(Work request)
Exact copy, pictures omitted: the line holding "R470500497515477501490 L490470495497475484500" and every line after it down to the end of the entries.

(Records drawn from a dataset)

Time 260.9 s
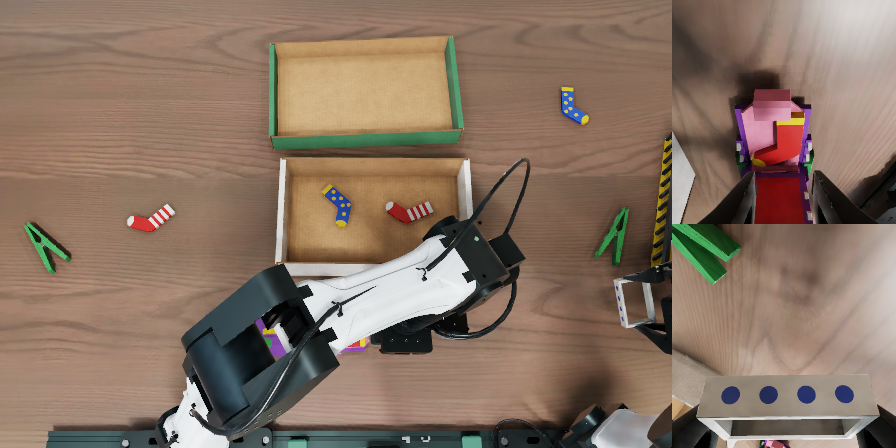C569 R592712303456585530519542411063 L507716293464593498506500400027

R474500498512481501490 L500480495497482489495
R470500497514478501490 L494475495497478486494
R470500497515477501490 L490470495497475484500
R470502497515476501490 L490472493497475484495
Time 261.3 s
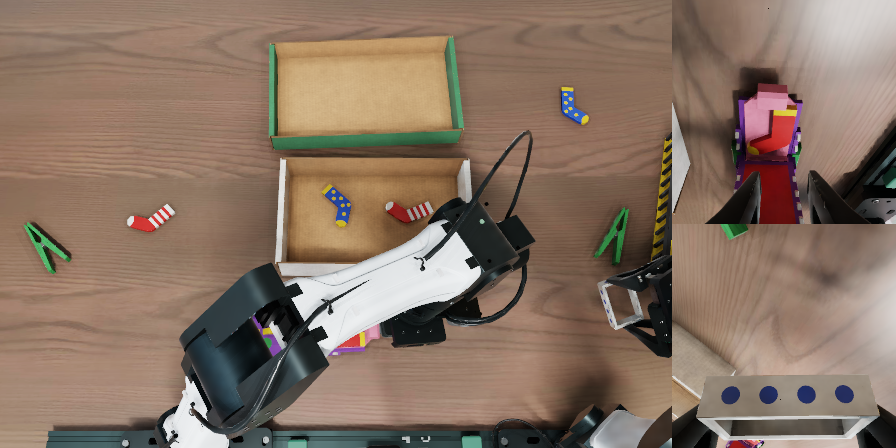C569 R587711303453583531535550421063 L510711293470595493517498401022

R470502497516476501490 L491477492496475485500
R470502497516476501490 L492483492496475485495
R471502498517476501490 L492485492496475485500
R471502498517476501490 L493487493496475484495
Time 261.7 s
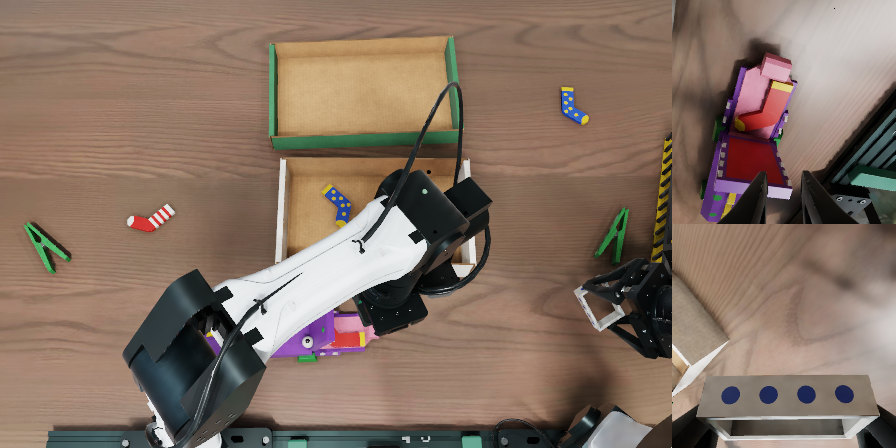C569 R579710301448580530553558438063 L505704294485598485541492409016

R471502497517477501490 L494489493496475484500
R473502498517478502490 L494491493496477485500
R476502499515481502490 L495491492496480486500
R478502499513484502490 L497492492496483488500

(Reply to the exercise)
R470500497515477501490 L490470495497475484500
R470502497515476501490 L490472493497475484495
Time 261.3 s
C569 R587711303453583531535550421063 L510711293470595493517498401022

R470502497516476501490 L491477492496475485500
R470502497516476501490 L492483492496475485495
R471502498517476501490 L492485492496475485500
R471502498517476501490 L493487493496475484495
Time 261.7 s
C569 R579710301448580530553558438063 L505704294485598485541492409016

R471502497517477501490 L494489493496475484500
R473502498517478502490 L494491493496477485500
R476502499515481502490 L495491492496480486500
R478502499513484502490 L497492492496483488500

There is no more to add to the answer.